Landon Miles Robinson (born January 3, 2003) is an American professional football defensive tackle for the Cincinnati Bengals of the National Football League (NFL). He played college football for the Navy Midshipmen and was selected by the Bengals in the seventh round of the 2026 NFL draft.

==Early life==
Robinson attended Copley High School in Copley, Ohio. Coming out of high school, he committed to play college football for the Navy Midshipmen.

==College career==
During his freshman season in 2022, Robinson did not appear in any games. In 2023, he tallied 28 tackles with four and a half going for a loss, and four sacks. In the 2024 Army–Navy Game, Robinson totaled 13 tackles, as well as rushing for 29 yards on a fake punt, in a 31–13 win over Army.
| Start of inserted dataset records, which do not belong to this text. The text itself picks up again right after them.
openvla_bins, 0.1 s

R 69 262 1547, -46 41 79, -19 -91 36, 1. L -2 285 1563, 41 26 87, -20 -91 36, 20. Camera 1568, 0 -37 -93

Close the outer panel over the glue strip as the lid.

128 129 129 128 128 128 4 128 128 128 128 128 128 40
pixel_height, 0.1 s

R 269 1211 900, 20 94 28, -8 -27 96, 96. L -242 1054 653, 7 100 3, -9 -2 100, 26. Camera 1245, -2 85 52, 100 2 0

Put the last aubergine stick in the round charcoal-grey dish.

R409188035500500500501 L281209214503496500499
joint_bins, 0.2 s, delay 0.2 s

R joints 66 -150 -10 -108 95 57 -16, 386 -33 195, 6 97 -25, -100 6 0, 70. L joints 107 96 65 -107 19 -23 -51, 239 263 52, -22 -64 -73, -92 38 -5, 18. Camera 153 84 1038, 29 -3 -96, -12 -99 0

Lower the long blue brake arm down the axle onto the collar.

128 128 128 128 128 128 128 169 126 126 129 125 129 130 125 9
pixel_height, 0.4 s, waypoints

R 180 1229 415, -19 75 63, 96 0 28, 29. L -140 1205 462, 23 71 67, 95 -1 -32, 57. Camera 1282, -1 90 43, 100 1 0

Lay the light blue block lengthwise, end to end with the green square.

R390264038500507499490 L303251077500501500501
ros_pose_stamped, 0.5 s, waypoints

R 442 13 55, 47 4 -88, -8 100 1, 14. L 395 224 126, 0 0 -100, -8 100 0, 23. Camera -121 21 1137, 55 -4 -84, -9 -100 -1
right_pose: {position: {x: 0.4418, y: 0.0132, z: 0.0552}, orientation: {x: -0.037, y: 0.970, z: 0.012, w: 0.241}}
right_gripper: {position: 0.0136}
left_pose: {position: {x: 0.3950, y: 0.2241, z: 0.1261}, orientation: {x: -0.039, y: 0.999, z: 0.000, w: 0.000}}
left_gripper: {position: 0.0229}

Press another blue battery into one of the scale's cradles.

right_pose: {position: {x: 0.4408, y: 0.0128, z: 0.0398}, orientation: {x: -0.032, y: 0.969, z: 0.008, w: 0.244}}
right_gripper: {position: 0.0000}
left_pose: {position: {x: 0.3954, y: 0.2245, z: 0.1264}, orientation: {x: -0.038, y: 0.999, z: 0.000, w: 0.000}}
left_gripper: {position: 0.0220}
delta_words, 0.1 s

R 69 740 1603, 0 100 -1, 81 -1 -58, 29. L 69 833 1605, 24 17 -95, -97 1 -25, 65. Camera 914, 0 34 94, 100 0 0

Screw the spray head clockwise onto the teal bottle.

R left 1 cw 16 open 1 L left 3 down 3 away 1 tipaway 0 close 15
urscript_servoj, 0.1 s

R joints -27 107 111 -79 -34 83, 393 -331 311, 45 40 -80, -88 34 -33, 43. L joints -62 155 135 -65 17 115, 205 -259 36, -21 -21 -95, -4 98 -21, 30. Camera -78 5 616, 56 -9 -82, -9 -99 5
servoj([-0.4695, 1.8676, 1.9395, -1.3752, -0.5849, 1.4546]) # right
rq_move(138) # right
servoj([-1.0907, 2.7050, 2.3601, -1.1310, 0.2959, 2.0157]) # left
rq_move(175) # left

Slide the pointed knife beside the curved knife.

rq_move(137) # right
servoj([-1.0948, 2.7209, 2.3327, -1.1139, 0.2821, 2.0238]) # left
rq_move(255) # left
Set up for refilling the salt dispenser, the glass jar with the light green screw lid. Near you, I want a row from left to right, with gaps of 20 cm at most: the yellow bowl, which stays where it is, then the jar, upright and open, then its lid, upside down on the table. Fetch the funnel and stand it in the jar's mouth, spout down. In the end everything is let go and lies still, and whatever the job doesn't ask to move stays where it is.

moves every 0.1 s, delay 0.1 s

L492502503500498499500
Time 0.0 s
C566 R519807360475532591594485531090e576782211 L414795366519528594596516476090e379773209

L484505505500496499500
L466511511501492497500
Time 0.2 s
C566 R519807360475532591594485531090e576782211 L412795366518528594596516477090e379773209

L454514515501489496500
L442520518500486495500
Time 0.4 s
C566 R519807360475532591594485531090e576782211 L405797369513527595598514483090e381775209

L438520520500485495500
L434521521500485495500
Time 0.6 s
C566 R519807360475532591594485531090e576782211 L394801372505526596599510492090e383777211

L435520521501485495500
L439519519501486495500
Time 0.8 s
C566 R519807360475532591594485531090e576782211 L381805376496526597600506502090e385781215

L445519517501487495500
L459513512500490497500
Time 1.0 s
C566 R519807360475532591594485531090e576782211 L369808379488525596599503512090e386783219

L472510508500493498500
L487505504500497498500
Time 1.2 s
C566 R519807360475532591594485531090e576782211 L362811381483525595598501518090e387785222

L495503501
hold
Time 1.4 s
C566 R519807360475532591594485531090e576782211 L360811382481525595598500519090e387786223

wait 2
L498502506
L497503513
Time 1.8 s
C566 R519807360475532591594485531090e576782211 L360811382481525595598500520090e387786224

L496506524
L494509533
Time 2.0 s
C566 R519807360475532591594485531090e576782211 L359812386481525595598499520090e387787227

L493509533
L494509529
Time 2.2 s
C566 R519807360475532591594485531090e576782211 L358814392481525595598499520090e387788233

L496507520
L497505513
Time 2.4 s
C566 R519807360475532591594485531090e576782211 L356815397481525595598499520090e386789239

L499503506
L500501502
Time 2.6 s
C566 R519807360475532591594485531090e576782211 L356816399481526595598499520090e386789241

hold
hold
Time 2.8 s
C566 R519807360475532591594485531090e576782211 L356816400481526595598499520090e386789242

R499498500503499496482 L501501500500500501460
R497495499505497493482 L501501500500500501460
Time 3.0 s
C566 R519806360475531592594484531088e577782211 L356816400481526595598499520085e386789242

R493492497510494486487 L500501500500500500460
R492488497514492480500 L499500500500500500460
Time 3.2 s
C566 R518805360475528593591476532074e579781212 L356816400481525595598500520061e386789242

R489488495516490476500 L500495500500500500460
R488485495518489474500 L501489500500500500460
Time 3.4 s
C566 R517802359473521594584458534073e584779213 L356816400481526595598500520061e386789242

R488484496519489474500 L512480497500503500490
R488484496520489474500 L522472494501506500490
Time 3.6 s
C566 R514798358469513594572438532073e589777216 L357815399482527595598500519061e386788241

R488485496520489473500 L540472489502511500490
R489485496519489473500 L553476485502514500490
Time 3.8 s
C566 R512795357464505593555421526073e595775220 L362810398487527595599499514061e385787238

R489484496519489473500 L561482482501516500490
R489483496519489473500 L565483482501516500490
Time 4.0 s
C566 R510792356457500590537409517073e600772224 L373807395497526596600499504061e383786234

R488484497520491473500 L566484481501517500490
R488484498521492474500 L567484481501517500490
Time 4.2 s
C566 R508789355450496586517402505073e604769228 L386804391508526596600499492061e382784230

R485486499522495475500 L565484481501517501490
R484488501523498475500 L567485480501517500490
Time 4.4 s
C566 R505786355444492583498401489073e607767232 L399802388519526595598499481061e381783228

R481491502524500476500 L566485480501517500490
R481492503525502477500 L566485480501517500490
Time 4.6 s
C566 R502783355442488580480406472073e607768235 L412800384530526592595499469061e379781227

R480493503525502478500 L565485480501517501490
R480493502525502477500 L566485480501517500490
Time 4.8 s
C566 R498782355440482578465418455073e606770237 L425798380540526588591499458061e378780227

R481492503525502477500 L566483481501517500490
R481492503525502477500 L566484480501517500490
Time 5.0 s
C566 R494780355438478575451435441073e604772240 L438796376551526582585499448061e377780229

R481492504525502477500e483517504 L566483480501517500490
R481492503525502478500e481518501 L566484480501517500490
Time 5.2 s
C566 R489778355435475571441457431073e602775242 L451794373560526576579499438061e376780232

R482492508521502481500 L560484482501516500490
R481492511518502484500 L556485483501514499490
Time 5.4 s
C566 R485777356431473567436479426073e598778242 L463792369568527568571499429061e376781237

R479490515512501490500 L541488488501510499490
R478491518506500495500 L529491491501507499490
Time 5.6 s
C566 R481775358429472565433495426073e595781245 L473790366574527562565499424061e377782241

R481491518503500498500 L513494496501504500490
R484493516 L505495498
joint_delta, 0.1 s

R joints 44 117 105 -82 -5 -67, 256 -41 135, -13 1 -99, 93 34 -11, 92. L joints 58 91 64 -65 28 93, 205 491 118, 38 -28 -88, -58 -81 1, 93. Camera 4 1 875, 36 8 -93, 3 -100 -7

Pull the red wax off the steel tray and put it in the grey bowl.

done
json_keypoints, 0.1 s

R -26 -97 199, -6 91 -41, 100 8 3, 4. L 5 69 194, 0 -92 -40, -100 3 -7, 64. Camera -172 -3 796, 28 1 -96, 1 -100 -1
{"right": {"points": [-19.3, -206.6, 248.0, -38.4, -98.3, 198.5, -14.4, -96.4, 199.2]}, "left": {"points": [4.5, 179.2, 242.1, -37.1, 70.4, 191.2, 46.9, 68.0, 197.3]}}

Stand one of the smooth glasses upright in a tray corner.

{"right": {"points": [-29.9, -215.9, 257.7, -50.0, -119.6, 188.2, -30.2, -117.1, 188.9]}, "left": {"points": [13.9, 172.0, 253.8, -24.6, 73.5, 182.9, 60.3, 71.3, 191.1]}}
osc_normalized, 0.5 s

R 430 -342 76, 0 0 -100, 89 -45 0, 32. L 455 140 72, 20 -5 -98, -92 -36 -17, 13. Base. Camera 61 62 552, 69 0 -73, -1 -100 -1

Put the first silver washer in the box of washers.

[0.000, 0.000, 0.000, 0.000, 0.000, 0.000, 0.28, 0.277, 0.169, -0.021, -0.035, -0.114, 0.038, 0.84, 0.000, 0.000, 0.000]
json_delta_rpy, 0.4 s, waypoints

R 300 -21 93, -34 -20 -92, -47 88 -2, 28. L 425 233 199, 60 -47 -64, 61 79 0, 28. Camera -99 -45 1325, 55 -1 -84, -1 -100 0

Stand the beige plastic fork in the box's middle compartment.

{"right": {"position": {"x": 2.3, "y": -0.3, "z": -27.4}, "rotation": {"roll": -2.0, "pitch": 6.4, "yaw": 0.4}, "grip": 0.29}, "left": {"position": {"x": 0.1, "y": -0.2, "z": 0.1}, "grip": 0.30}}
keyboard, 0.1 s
During the 2024 season, he notched 61 tackles with five and a half going for a loss, four sacks, and two forced fumbles, earning first-team all-American Conference honors. For his performance during the 2025 season, Robinson was named the American Conference Defensive Player of the Year, ECAC Defensive Player of the Year,as well as being named First-Team All-American Conference. Robinson was named a First-Team All-American by the Associated Press, Football Writers Association of America, Sports Illustrated and USA Today.  He was also named a Second-Team All-American by Walter Camp and The Sporting News.

==Professional career==

Robinson was selected by the Cincinnati Bengals in the seventh round with the 226th overall pick of the 2026 NFL draft. He signed his rookie contract on May 8.

Pre-draft measurables
| Height | Weight | Arm length | Hand span | Wingspan | 40-yard dash | 10-yard split | 20-yard split | 20-yard shuttle | Three-cone drill | Vertical jump | Broad jump | Bench press |
| 5 ft 11+1⁄4 in (1.81 m) | 293 lb (133 kg) | 31+3⁄4 in (0.81 m) | 9+1⁄8 in (0.23 m) | 6 ft 5+1⁄4 in (1.96 m) | 4.91 s | 1.65 s | 2.76 s | 4.48 s | 7.28 s | 32.5 in (0.83 m) | 9 ft 2 in (2.79 m) | 30 reps |
All values from Pro Day

==Personal life==
Robinson is the son of former Kent State gymnast, Lance Robinson, and mother Patrice Robinson.